I know its a lot to look at but please could anyone help me.

#include <stdio.h>
#include<string.h>
#include<stdlib.h>
#include<ctype.h>

void main()
{
    FILE *fp;
    fp=fopen("testdictionary.txt","r");

    char word[]="her";
    char line[7];
    int n;
    int upper_limit=48;
    int lower_limit=0;
    int result=-1;

    while(result!=0) {
        n=(upper_limit+lower_limit)/2;
        printf("Value of n:%d ",n);
        fseek(fp,n,SEEK_SET);

        // setting the file pointer to the beginning of the word. --
        fseek(fp,-1,SEEK_CUR);
        char tst;
        do {
            fseek(fp,-1,SEEK_CUR);
            if(ftell(fp)==0) {
                break;
            }

            tst=fgetc(fp);
            if(tst=='\n') {
                break;
            }

            fseek(fp,-1,SEEK_CUR);
        } while(tst!='\n');
        //----------------------------------------------------------

        fgets(line,7,fp);
        result=strcmp(line,strcat(word,"\n"));
        printf(" Result:%d ",result);

        if(result==1) {
            upper_limit=n;
            printf("Required 'word' is above the line of text.\n");
        }
        else if(result==-1) {
            lower_limit=n;
            printf("Required 'word' is below the line of text.\n");
        }
        else if(result==0) {
            printf("Word found");
        }
    }
}

My text file

aoo
bpp
cas
dzx
edf
fvb
gty
her
iwe
jqw

Output (When I run the above code.)

Value of n:24  Result:-1 Required 'word' is below the line of text.
Value of n:36  Result:-1 Required 'word' is below the line of text.
Value of n:1322  Result:1 Required 'word' is above the line of text.
Value of n:329639  Result:1 Required 'word' is above the line of text.
Value of n:84052197

The part which I don't understand is that if I manually enter n=36, the result says 0 and word is found .But when I try searching automatically, even when the value of n becomes 36 after the 2nd step, the loop doesn't break and gives weird and large values of n.
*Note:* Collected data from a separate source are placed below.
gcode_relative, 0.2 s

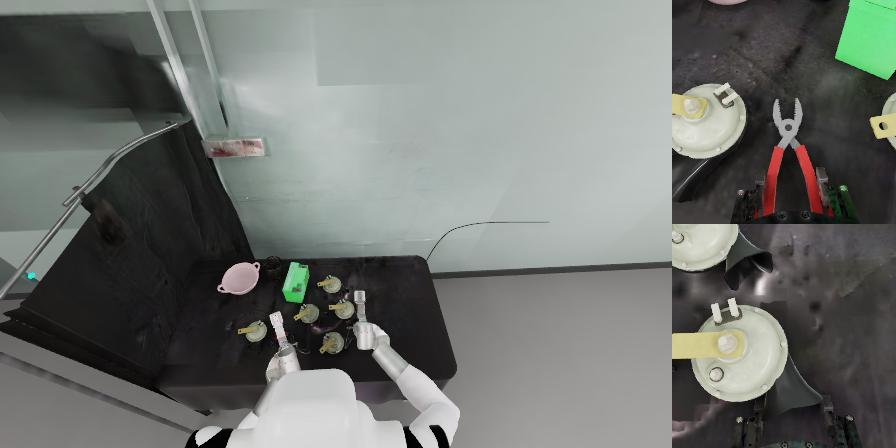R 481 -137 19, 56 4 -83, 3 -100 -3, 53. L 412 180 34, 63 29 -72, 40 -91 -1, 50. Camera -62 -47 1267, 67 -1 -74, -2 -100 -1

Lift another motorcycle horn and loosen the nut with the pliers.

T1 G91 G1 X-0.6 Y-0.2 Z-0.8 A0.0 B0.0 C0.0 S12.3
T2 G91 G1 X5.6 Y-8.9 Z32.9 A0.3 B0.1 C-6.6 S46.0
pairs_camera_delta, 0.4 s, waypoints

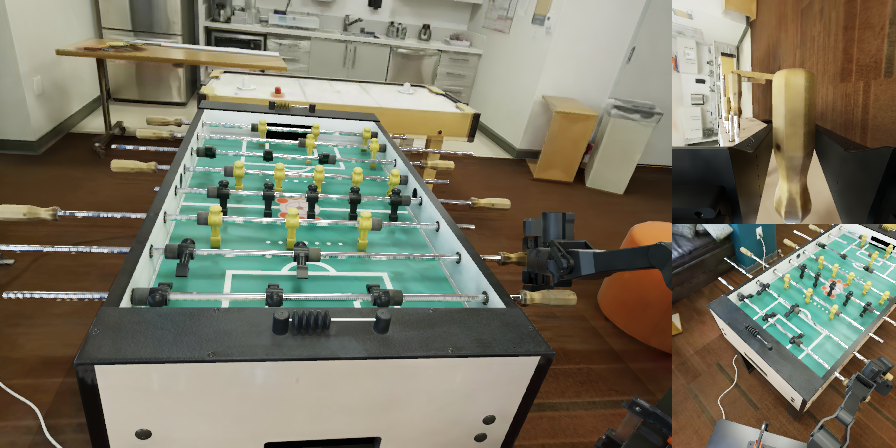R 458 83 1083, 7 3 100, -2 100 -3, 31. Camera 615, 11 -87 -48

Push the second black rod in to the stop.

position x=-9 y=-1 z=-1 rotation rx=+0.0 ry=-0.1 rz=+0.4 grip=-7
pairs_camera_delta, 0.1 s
So when I put n=36(shown below) myself, I get the expected output that the word "her" is found.

while(result!=0)
{
    // n=(upper_limit+lower_limit)/2;
    n=36;
    printf("Value of n:%d ",n);
    fseek(fp,n,SEEK_SET);

Output

Value of n:36  Result:0 Word found
Process returned 10 (0xA)   execution time : 0.141 s
Press any key to continue.

I don't know if this is how you are supposed to do binary search but this is what i know. I am just a beginner in programming.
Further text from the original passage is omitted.